Terrorismo, contatti con combattenti dell'Isis: tre espulsi dall'Italia

Foto: Ansa
Foto: Ansa
Domenica 19 Novembre 2017, 14:53 - Ultimo agg. 20 Novembre, 12:25
3 Minuti di Lettura
Avrebbero avuto contatti anche con Monsef El Mkhayar, foreign fighter marocchino di 21 anni condannato a 8 anni dalla Corte di Assise di Milano ad aprile (ma pentito, secondo il racconto di una zia al processo) i due marocchini espulsi insieme ad un tunisino per motivi di sicurezza con un provvedimento firmato dal ministro dell'Interno Marco Minniti. Con quella di oggi salgono a 96 le espulsioni dall'inizio dell'anno, mentre sono 228 dall'inizio del 2015.

Il tunisino, 31 anni, più volte arrestato per droga, era sotto controllo poiché sospettato di essersi recato nel 2013 in Siria, dove avrebbe combattuto come tra le file dell'Isis, per poi tornare in Italia. In agosto è stato rintracciato a Perugia e l'analisi del suo cellulare ha rilevato la presenza di un file audio contenente la predica di un religioso egiziano che, tra l'altro, incitava al jihad armato contro gli ebrei e l'Occidente.

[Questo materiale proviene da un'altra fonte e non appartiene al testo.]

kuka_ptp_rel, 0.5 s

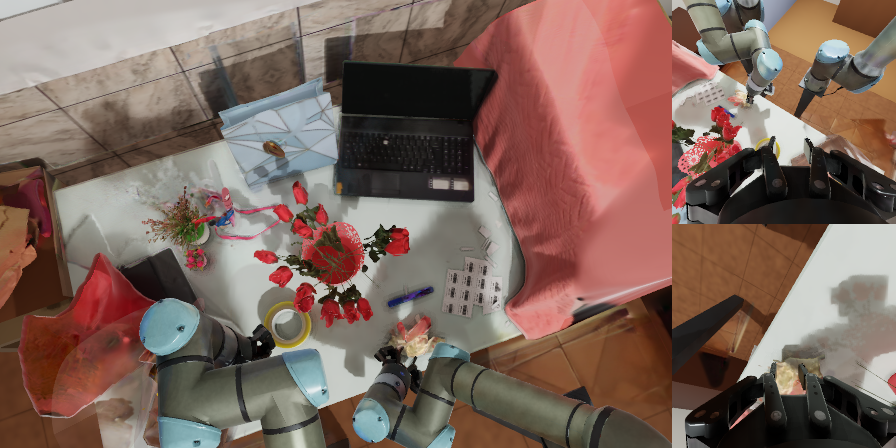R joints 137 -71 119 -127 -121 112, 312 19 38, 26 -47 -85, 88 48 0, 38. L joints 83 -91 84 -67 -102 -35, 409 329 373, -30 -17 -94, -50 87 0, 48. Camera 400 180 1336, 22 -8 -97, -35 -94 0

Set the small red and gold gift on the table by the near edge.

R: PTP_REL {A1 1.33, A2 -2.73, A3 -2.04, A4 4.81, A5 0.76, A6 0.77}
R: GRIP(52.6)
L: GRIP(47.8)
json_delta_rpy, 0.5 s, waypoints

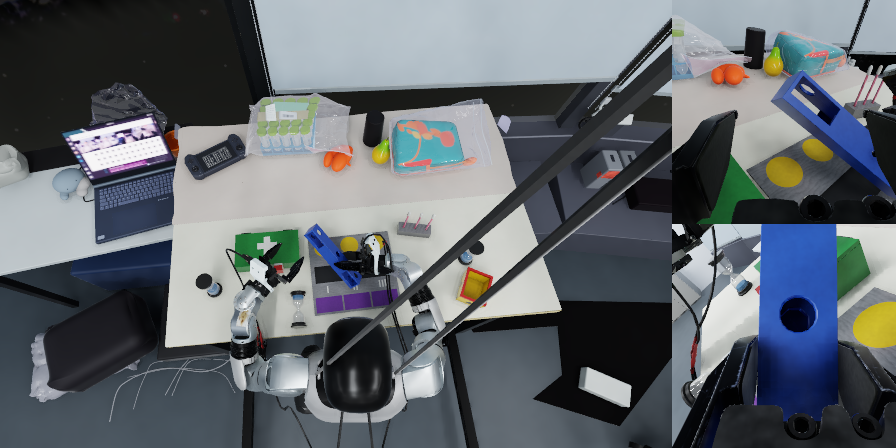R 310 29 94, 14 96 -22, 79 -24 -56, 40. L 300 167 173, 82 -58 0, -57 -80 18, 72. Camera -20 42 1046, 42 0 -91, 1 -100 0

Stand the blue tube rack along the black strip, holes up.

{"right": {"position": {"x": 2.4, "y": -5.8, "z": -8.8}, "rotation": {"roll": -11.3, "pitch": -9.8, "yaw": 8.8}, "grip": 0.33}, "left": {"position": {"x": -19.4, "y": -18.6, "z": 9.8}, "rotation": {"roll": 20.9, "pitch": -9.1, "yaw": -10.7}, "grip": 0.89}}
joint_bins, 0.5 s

I due marocchini, 25 e 26 anni, erano invece tenuti sotto monitoraggio dalla polizia perchè nei loro profili Fb sono stati trovati contenuti che fanno supporre una vicinanza alla causa jihadista. E soprattutto avevano lo stesso giro di relazioni ed erano in contatto con alcuni foreign fighters marocchini attualmente in Siria ed operativi nella stessa unita dell'Isis dove ancora combatterebbe, secondo gli investigatori, l'estremista milanese Monsef El Mkhayar.

I due potrebbero quindi essere tra i proseliti di Monsef, detto anche "il reclutatore" per la sua opera di convincimento verso coetanei musulmani in Italia a seguirlo in Siria. El Mkhayar, arrivato in Italia da ragazzino, ospite di una comunità per minori nel milanese, guai con la giustizia per alcol e droga, nel 2015, appena 19enne, è partito per la Siria con un amico, arruolandosi nell'Isis, e non è più tornato.

L'amico qualche mese dopo è morto in combattimento.
Dalla Siria Monsef ha tentato di reclutare altri musulmani in Italia, anche minacciando di tagliare loro la testa. Fino ad arrivare a promettere, come risulta dall'inchiesta del pm di Milano Piero Basilone che aveva chiesto il rinvio a giudizio nel 2016 per terrorismo internazionale, di tornare in Italia e farsi esplodere. Ad aprile, durante il processo, aveva testimoniato una zia raccontando che il nipote le aveva detto di voler tornare in Italia. «Ha detto che non ce la fa più a vedere gente sgozzata, teste mozzate - riferì la donna - che vuole scappare dalla guerra perchè non ho trovato quello che cercava». Il processo si era chiuso con la condanna a 8 anni, ma nelle motivazioni della sentenza i giudici avevano scritto che effettivamente c'erano indizi che facevano sperare in un ripensamento dell' imputato, che nel corso di una delle ultime telefonate intercettate pareva nutrire i primi dubbi sul «pellegrinaggio della morte».